Backwards compatibility is going to be a non-starter. Too much software written by companies expect to read and write into C:\Windows, C:\Program Files or even C:\ itself. Preventing that will break those programs. Honestly, though? That’s a small sacrifice in my eyes. These programs were already broken to begin with. Insufficient defense around the ability to read/write to protected OS areas is bush-league and should need to be rewritten anyway. It’s 2025.

We Already Have Immutable OSes at Home

You’re already running them. iOS is immutable, Android is containerizing things and already employs this with Work and Personal containers for apps and data. ChromeOS is completely immutable, verified boot, separate user data partition, the works. Even macOS has begun locking down things by making the OS a signed partition that requires booting into the recovery partition to make changes. Linux is one of the leaders in this space due in no small part to them being used in servers, where containerization is the mechanism du jour for deploying applications and virtual infrastructure and services. There are even desktop systems built on Linux that bring the immutability to the masses.

Since the whole industry is enjoying the benefits of reliable platforms, the question becomes: “Why isn’t Microsoft?”

Well, they are. Kind of. The problem is that Microsoft being Microsoft tries to cater to Microsoft. That means “Windows S Mode” requires you to get your apps from the Windows Store and use Edge. I mean, they get points for trying. However, if most of the top search results for “Microsoft Windows S Mode” are for disabling it, then we have a problem. People like their apps, and the Windows Store doesn’t have most of them. Despite Microsoft’s on-again-off-again commitment to encouraging developers to embrace things like the store, it’s just not happening.

Could it be Done?

Yes. But also: probably not. Microsoft doesn’t like change, except when they do. Their golden cow is backwards compatibility, and killing that, even for a subset of terrible applications, is going to be met with fierce resistance. Any perceived change in the current system will likely upset the whole ecosystem and push people to other platforms.

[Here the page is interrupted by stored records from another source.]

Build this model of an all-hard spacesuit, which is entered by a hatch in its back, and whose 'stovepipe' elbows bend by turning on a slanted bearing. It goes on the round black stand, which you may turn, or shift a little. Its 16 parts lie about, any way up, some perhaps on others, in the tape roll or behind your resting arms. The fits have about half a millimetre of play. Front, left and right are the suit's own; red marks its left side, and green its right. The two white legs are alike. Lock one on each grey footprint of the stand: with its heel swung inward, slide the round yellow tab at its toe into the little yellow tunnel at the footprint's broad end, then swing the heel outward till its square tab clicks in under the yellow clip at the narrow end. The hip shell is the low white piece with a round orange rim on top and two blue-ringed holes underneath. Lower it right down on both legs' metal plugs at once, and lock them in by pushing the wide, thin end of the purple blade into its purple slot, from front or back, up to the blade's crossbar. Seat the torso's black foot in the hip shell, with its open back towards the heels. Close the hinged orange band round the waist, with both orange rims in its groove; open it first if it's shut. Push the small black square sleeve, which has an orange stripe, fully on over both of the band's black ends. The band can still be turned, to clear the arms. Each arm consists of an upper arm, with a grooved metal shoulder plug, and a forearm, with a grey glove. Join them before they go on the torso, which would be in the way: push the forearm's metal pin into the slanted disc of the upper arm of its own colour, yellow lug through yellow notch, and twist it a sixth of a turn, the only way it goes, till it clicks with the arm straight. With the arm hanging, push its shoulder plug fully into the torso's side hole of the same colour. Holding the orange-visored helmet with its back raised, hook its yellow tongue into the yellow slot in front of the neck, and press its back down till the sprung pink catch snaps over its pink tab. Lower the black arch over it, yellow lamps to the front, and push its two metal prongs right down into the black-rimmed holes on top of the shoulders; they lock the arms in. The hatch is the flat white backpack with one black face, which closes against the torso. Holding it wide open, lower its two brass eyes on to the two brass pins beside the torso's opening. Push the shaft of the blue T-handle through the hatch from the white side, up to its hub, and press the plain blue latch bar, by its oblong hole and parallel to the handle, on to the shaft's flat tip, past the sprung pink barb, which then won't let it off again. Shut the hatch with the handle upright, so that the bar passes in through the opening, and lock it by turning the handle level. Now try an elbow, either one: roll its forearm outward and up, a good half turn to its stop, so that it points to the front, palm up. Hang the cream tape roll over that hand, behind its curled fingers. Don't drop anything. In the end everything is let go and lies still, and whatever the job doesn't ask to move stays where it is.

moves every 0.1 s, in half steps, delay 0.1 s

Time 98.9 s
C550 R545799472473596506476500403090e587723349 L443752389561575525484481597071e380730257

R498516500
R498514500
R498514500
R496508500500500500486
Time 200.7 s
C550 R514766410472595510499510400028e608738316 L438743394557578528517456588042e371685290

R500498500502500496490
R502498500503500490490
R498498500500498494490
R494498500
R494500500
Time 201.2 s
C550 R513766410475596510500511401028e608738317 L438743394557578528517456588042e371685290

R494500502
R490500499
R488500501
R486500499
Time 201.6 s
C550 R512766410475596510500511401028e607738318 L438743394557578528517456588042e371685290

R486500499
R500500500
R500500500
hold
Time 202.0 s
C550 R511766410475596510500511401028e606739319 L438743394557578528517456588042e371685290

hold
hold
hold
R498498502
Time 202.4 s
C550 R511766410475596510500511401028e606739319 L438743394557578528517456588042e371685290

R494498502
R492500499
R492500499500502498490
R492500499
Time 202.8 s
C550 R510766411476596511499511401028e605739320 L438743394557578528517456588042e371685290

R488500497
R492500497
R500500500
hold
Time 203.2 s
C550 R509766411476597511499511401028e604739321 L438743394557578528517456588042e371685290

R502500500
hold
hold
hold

I’m sure that Microsoft knows this. Which is why we still have the leaky SS Windows being used in literal trillion-dollar companies with unbelievably tight security requirements, despite it not being immutable. There is so much momentum to just keep on using it that it’d take a seismic shift in industry thinking to even broach the subject realistically.

Wrapping up

I don’t really hate Windows. I may not like the company behind it, but the engineers’ blood-sweat-and-tears is proof enough that some very smart people have built something that endures – despite it’s array of comically low-hanging fruit problems.

I think we’ve outgrown the model of mutable systems, especially in high-security environments. When I find myself recommending iPads over laptops, it’s not because I’m an Apple shill. It’s because the platform is reliable, and I don’t get calls about some patch or security product wrecking performance. The platform itself obviates the need for so much of the resource-hungry observation and remediation that’s become the status quo.

Implementing immutability isn’t about locking people out. It’s about providing a verifiable system that ensures stability and security by defining clear boundaries and enforcing them. When you turn your computer on – like a TV – it should just work. We already have this in phones, ChromeBooks and even macOS.

This isn’t a radical idea. In an age of rampant credential theft, ransomware and cryptomining zombie farms, maybe the real question is:

Why are we running so much of that on a platform that isn’t immutable?

Comments

A comment from Hacker News pointed out that Windows even includes a DeepFreeze-like feature called UFW, which can redirect disk writes to memory or the paging area. So, what is the hold up from Microsoft? It seems like they could implement immutability posture in chunks by removing the ability for programs to write to areas they shouldn’t by overlaying UFW in key areas.